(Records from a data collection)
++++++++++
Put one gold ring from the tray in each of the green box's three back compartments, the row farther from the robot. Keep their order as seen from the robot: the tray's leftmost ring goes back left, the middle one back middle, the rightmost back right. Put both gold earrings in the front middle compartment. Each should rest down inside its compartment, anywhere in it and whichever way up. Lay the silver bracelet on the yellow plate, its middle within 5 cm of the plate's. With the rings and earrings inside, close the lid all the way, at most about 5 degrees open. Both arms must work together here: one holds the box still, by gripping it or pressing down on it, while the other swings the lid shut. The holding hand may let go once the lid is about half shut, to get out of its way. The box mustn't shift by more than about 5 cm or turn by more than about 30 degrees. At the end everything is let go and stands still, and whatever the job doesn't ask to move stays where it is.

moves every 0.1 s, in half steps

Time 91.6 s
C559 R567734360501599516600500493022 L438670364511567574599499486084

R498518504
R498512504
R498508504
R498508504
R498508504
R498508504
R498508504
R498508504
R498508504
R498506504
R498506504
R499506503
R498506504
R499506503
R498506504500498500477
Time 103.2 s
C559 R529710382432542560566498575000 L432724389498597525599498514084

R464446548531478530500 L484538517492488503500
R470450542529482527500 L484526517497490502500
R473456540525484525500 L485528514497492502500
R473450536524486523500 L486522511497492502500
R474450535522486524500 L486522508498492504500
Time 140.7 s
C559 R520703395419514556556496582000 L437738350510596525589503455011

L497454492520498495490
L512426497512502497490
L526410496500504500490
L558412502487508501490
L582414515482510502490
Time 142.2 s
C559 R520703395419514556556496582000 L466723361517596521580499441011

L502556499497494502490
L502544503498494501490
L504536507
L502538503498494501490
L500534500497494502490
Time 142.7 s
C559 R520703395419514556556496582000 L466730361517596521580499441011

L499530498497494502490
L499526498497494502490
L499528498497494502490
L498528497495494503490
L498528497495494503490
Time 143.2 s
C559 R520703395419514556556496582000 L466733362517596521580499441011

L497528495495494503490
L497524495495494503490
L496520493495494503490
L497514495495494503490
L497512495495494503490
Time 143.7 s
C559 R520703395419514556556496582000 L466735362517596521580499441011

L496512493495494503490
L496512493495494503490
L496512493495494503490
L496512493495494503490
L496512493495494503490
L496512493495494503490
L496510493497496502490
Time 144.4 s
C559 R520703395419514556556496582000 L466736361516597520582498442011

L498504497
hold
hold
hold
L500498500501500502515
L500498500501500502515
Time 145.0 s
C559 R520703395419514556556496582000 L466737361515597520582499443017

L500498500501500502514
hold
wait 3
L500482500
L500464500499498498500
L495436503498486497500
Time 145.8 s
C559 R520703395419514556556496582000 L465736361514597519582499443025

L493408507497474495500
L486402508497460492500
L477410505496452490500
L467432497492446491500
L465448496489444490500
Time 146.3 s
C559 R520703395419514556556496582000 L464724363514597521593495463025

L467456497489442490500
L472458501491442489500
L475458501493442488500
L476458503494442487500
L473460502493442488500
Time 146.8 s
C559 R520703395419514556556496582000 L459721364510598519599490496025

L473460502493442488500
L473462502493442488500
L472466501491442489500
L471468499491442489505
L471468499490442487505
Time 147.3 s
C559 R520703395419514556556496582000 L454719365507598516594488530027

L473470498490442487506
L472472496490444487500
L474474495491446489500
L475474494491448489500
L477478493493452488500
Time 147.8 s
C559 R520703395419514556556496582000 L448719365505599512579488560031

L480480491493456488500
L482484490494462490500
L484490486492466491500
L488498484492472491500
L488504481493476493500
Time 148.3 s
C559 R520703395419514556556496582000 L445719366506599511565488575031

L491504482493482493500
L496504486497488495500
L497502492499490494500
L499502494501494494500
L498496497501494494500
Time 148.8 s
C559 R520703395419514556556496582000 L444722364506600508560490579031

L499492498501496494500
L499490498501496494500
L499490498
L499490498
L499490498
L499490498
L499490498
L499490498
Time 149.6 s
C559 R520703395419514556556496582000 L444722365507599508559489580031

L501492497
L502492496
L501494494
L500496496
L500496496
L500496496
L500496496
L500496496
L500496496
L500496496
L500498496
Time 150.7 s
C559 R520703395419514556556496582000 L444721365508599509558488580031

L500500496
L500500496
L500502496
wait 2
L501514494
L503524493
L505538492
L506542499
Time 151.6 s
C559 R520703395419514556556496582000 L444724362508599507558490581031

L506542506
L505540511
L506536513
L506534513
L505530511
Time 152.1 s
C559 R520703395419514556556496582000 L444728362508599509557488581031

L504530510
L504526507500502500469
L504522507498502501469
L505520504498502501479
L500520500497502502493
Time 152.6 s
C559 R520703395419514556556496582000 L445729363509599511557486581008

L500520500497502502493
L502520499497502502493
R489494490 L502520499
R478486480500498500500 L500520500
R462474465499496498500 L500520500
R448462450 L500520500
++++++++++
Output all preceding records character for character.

Put one gold ring from the tray in each of the green box's three back compartments, the row farther from the robot. Keep their order as seen from the robot: the tray's leftmost ring goes back left, the middle one back middle, the rightmost back right. Put both gold earrings in the front middle compartment. Each should rest down inside its compartment, anywhere in it and whichever way up. Lay the silver bracelet on the yellow plate, its middle within 5 cm of the plate's. With the rings and earrings inside, close the lid all the way, at most about 5 degrees open. Both arms must work together here: one holds the box still, by gripping it or pressing down on it, while the other swings the lid shut. The holding hand may let go once the lid is about half shut, to get out of its way. The box mustn't shift by more than about 5 cm or turn by more than about 30 degrees. At the end everything is let go and stands still, and whatever the job doesn't ask to move stays where it is.

moves every 0.1 s, in half steps

Time 91.6 s
C559 R567734360501599516600500493022 L438670364511567574599499486084

R498518504
R498512504
R498508504
R498508504
R498508504
R498508504
R498508504
R498508504
R498508504
R498506504
R498506504
R499506503
R498506504
R499506503
R498506504500498500477
Time 103.2 s
C559 R529710382432542560566498575000 L432724389498597525599498514084

R464446548531478530500 L484538517492488503500
R470450542529482527500 L484526517497490502500
R473456540525484525500 L485528514497492502500
R473450536524486523500 L486522511497492502500
R474450535522486524500 L486522508498492504500
Time 140.7 s
C559 R520703395419514556556496582000 L437738350510596525589503455011

L497454492520498495490
L512426497512502497490
L526410496500504500490
L558412502487508501490
L582414515482510502490
Time 142.2 s
C559 R520703395419514556556496582000 L466723361517596521580499441011

L502556499497494502490
L502544503498494501490
L504536507
L502538503498494501490
L500534500497494502490
Time 142.7 s
C559 R520703395419514556556496582000 L466730361517596521580499441011

L499530498497494502490
L499526498497494502490
L499528498497494502490
L498528497495494503490
L498528497495494503490
Time 143.2 s
C559 R520703395419514556556496582000 L466733362517596521580499441011

L497528495495494503490
L497524495495494503490
L496520493495494503490
L497514495495494503490
L497512495495494503490
Time 143.7 s
C559 R520703395419514556556496582000 L466735362517596521580499441011

L496512493495494503490
L496512493495494503490
L496512493495494503490
L496512493495494503490
L496512493495494503490
L496512493495494503490
L496510493497496502490
Time 144.4 s
C559 R520703395419514556556496582000 L466736361516597520582498442011

L498504497
hold
hold
hold
L500498500501500502515
L500498500501500502515
Time 145.0 s
C559 R520703395419514556556496582000 L466737361515597520582499443017

L500498500501500502514
hold
wait 3
L500482500
L500464500499498498500
L495436503498486497500
Time 145.8 s
C559 R520703395419514556556496582000 L465736361514597519582499443025

L493408507497474495500
L486402508497460492500
L477410505496452490500
L467432497492446491500
L465448496489444490500
Time 146.3 s
C559 R520703395419514556556496582000 L464724363514597521593495463025

L467456497489442490500
L472458501491442489500
L475458501493442488500
L476458503494442487500
L473460502493442488500
Time 146.8 s
C559 R520703395419514556556496582000 L459721364510598519599490496025

L473460502493442488500
L473462502493442488500
L472466501491442489500
L471468499491442489505
L471468499490442487505
Time 147.3 s
C559 R520703395419514556556496582000 L454719365507598516594488530027

L473470498490442487506
L472472496490444487500
L474474495491446489500
L475474494491448489500
L477478493493452488500
Time 147.8 s
C559 R520703395419514556556496582000 L448719365505599512579488560031

L480480491493456488500
L482484490494462490500
L484490486492466491500
L488498484492472491500
L488504481493476493500
Time 148.3 s
C559 R520703395419514556556496582000 L445719366506599511565488575031

L491504482493482493500
L496504486497488495500
L497502492499490494500
L499502494501494494500
L498496497501494494500
Time 148.8 s
C559 R520703395419514556556496582000 L444722364506600508560490579031

L499492498501496494500
L499490498501496494500
L499490498
L499490498
L499490498
L499490498
L499490498
L499490498
Time 149.6 s
C559 R520703395419514556556496582000 L444722365507599508559489580031

L501492497
L502492496
L501494494
L500496496
L500496496
L500496496
L500496496
L500496496
L500496496
L500496496
L500498496
Time 150.7 s
C559 R520703395419514556556496582000 L444721365508599509558488580031

L500500496
L500500496
L500502496
wait 2
L501514494
L503524493
L505538492
L506542499
Time 151.6 s
C559 R520703395419514556556496582000 L444724362508599507558490581031

L506542506
L505540511
L506536513
L506534513
L505530511
Time 152.1 s
C559 R520703395419514556556496582000 L444728362508599509557488581031

L504530510
L504526507500502500469
L504522507498502501469
L505520504498502501479
L500520500497502502493
Time 152.6 s
C559 R520703395419514556556496582000 L445729363509599511557486581008

L500520500497502502493
L502520499497502502493
R489494490 L502520499
R478486480500498500500 L500520500
R462474465499496498500 L500520500
R448462450 L500520500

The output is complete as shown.